Al di là comunque del discorso culturale, parlo per me: io mi fido tantissimo del mio istinto. Il mio istinto mi dice di proteggere come una tigre i sentimenti delle mie figlie; mi dice di procurare loro il nutrimento, l’istruzione, una casa; e poi mi dice anche di andarmi a divertire, di lottare ogni giorno per guardarmi allo specchio soddisfatta del mio lavoro. Le mie figlie fanno parte del mio viaggio di donna, e in questo momento sono la parte preponderante. “Tutto” qui.

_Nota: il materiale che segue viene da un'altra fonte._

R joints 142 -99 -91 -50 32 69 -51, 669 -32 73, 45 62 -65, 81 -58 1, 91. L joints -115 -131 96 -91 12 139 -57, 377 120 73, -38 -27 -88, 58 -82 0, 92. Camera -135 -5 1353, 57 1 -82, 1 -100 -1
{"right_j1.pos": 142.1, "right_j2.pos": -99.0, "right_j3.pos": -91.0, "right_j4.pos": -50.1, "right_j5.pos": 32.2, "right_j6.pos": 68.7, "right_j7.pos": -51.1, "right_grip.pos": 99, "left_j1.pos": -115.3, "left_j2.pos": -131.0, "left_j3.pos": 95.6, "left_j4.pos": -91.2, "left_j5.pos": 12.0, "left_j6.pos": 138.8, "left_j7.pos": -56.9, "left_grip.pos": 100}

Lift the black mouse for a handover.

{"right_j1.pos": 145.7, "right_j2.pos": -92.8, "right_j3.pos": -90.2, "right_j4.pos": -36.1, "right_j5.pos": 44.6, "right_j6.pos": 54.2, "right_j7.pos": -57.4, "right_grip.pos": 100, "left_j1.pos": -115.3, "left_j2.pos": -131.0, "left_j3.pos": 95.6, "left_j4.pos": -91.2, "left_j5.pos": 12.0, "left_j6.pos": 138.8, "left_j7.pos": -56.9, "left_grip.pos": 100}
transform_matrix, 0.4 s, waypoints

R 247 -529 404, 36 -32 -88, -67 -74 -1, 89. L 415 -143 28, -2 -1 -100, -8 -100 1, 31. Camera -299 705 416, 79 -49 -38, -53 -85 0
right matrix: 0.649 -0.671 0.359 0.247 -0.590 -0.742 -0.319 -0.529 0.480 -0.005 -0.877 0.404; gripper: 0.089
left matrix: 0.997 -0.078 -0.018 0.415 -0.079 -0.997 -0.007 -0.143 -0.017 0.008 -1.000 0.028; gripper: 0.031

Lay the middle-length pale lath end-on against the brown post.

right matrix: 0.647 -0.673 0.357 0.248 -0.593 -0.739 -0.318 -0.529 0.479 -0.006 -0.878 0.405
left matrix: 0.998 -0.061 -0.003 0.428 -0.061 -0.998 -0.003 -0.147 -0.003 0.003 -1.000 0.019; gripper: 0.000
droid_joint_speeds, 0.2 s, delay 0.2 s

Ah, e comunque per me l’istinto materno non è una cosa che ti viene perchè hai avuto la pancia, è il frutto di un’enorme empatia che si crea fra un soggetto adulto e indipendente e un frugoletto totalmente inetto. Ce l’hanno anche i padri che vogliano sviluppare questa empatia, i nonni, i genitori adottivi, chiunque si prenda carico di un bambino, anche non suo. Sono totalmente d’accordo con l’analisi di Serena dell’arma a doppio taglio.

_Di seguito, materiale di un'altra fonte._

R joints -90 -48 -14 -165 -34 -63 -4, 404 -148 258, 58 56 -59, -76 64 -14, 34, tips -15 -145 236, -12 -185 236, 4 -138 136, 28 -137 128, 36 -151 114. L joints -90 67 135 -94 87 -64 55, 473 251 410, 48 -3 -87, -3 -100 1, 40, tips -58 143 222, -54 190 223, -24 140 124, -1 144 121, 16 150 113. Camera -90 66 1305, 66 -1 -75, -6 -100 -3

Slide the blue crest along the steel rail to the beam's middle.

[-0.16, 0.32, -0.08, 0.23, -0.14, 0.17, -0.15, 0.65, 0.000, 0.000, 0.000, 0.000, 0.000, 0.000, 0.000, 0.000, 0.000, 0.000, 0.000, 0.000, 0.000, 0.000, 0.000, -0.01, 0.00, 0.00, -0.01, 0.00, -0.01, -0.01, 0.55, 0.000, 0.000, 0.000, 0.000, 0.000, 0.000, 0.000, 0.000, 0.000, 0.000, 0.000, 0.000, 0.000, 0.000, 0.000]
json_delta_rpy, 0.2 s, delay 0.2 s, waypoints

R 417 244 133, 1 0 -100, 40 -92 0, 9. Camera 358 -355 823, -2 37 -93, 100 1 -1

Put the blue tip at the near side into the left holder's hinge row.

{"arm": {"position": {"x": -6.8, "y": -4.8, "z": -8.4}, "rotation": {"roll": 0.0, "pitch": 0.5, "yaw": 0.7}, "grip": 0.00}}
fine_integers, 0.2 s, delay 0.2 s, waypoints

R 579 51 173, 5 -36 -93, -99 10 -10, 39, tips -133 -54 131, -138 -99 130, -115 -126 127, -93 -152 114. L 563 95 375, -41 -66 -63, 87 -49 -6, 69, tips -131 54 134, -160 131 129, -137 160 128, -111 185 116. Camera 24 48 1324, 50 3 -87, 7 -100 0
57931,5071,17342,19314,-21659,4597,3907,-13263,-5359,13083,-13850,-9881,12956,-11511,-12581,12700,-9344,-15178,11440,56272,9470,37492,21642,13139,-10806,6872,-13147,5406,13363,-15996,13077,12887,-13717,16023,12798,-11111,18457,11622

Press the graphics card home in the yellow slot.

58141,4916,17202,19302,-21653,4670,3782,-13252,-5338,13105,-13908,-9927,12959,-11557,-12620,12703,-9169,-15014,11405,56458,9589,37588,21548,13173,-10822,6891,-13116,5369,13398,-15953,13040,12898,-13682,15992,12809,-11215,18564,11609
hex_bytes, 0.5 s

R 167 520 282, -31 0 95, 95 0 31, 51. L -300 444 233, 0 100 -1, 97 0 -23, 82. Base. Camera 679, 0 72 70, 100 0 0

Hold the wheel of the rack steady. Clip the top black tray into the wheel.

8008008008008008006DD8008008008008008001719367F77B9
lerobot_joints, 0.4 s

Il mio, di istinto materno, si è palesato una manciata di volte in tre anni e ogni volta non mi ha parlato, mi ha urlato perentoriamente. Non avrei potuto non seguirlo neanche se avessi voluto. E finora ha sempre avuto ragione 🙂
Oh, io invece sono una mamma più totalizzata di quanto vorrebbe. Ho perso il lavoro mentre ero incinta, ma era un lavoro totalizzante e sottopagato e sottocontrattualizzato quindi non ho pensato neanche alla possibilità di rincorrerlo dopo un pò. Ora sono una tigre in gabbia. I miei interessi personali principali comportano tempo e fatica (sport all’aria aperta, montagna) e non riesco più a dedicarmici granchè. Ho un lavoraccio part time che mi fa schifo ed è sottopagato ma senza quello non si tira avanti, e sto cercando di meglio ma non è proprio il momento più facile…
Insomma, faccio la mamma più di quanto vorrei e cerco di bilanciare il mio istinto poco fisico e partecipe con il rischio di diventare la classica mamma italiana. Perchè i bambini (piccoli) hanno anche bisogno di abbracci e coccole. Che mi piacciono un sacco, ma una volta ogni tanto, e invece TopaGigia me li chiede proprio…
Comunque per me la mammitudine è una grande avventura, non lo scopo della mia vita. Spero davvero di ritrovare la mia dimensione.
l’ho notato anch’io tanti nick con “mamma” dentro.
Forse è così in nome omen e pure mamma. ho un figlio volutissimo, spupazzato sempre e solo dal babbo e da me, causa genitori lontani. Un lavoro pesantissimo e diciamolo pure alle volte di una noia mortale. Stare da sole con un robino che quando hai fortuna dorme e tu devi vivere con la sordina non riesco a trovarlo totalizzante manco se mi spremo. Certo ti sorride, le soddisfazioni ecc ecc ecc.
Ma io non sono mai riuscita – sono passati da poco due anni – non trovare spazi per me, il fatto che mi annoiavo, che ero stanca per fare altre cose che mi piacevano di più che cambiare pannolini e frullare pappe, mi ha reso insofferente, poco simpatica ed esaurita.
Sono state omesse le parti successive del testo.